Question

DESeq2 design formula

0

Entering edit mode

Elena • 0

@2475370b

Last seen 2.9 years ago

Germany

Hello everyone,

I have some questions about the design formula in DESeq2. I am still quite a beginner in R and have a large dataset to analyze so I have been trying different formulas to find which best describes my design layout, and I have some problems understanding which one is best.

So my experimental set-up is that I have 4 biological replicates and a time course. The baseline is time v0, and then 4 additional timepoints v1, v2, v3, v4 where we would expect something to happen at timepoints v2 and v3 and probably almost everything goes back to baseline at timepoint v4.

I have tried the design formula: ~ time + patient and the reduced formula ~ patient to see the overall effect of time, would that be the correct way to go?

Here I was quite confused, because when I change the colData description of the patients from numbers 1,2,3,4 to pt1, pt2, pt3, pt4 there seem to be different results

so with numerical patients 1, 2, 3, 4 the resultsNames(dds) gives out

[1] "Intercept" "time_v1_vs_v0" "time_v2_vs_v0" "time_v3_vs_v0" "time_v4_vs_v0" "patient"

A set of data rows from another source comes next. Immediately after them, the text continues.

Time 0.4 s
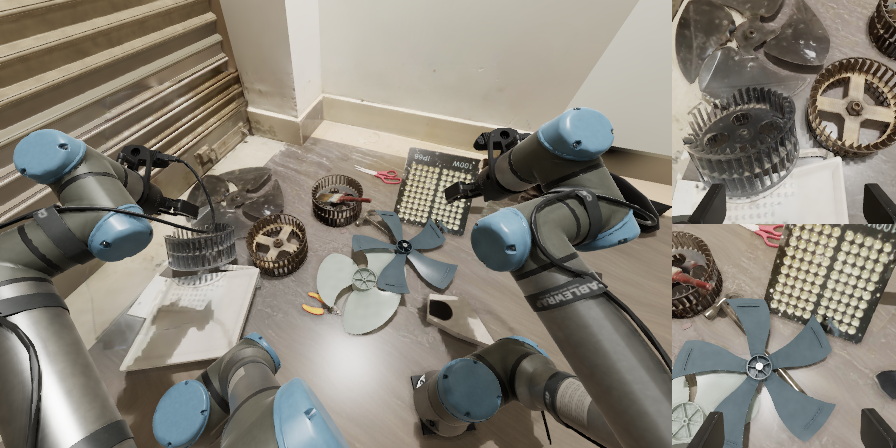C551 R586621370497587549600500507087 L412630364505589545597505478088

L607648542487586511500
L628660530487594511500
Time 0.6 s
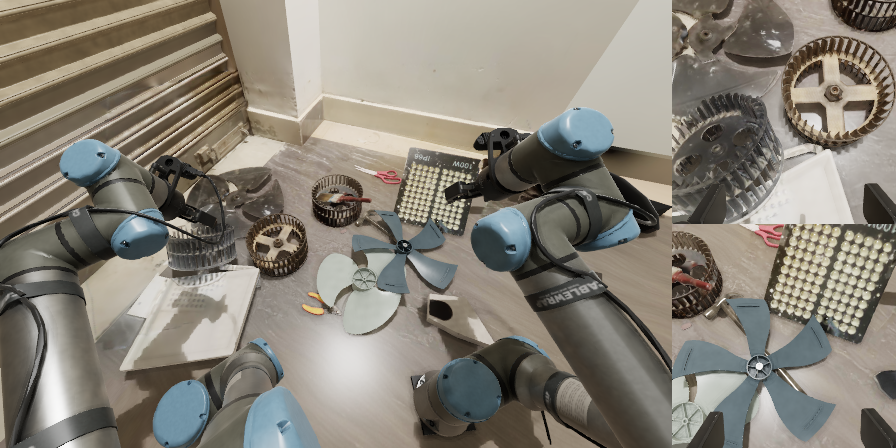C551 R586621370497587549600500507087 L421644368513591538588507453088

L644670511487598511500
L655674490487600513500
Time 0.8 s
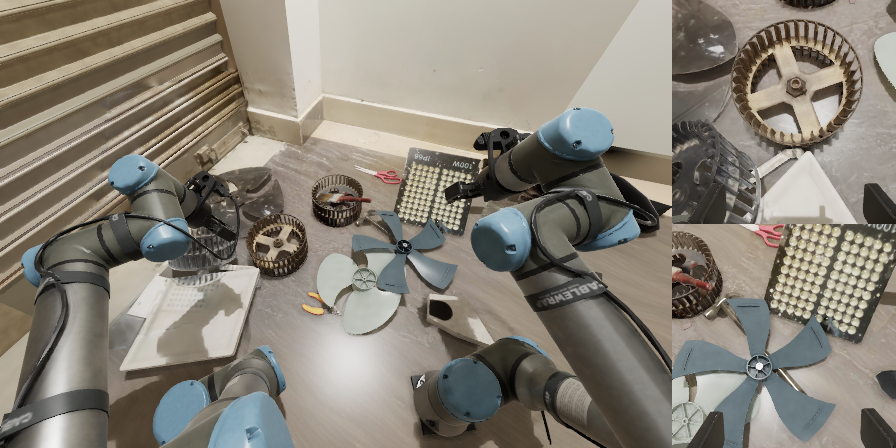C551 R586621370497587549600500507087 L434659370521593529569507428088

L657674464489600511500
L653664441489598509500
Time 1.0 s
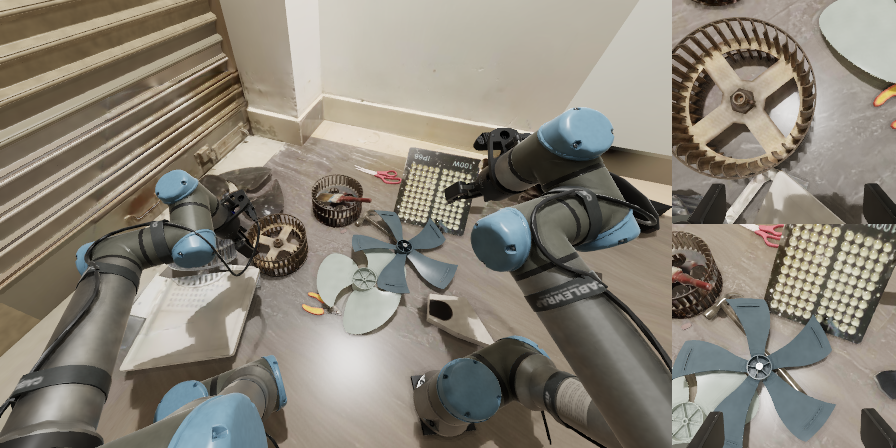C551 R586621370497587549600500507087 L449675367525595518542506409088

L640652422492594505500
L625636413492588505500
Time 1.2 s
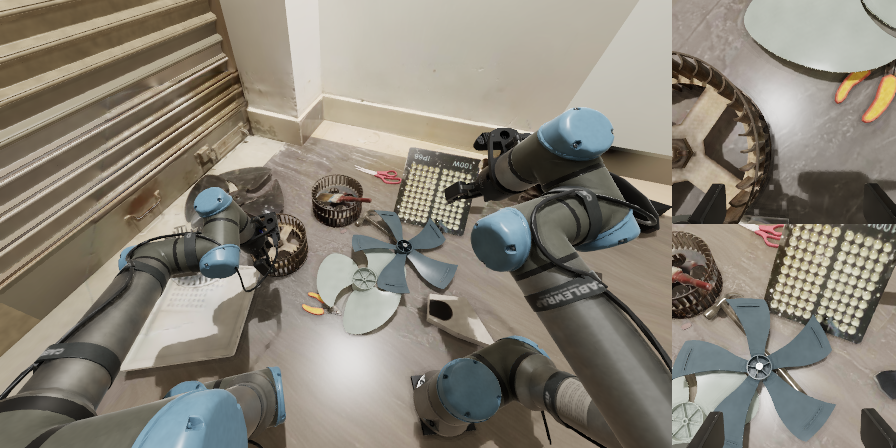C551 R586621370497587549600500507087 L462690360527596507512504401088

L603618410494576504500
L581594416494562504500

with non-numerical patients, so pt1 .... , there are additional comparisons between pt1_vs_pt2 and so on ( and also different results --> different amount of significant genes)

Why is that and what would be the correct way to do it? I would assume that the character one would be right, since I see that being used everywhere.

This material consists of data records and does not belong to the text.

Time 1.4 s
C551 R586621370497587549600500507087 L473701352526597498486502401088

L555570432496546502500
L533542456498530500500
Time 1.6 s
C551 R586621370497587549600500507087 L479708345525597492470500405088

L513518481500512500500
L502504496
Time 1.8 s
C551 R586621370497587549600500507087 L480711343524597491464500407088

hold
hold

Additionally, to test for timepoint-specific differences, would it be correct to use the non-reduced formula ~ time + patient and then contrast timepoint v1 vs timepoint v0 and do so for each time point, as long as afterward I correct for the additional testing?

And I actually have 10 different subsets from which I have done this whole thing, can I do a whole comparison with something like

~ subset + time + patient and then again the reduced formula ~ subset+patient and see the overall effects? Or how would I see the overall effects across subsets over time?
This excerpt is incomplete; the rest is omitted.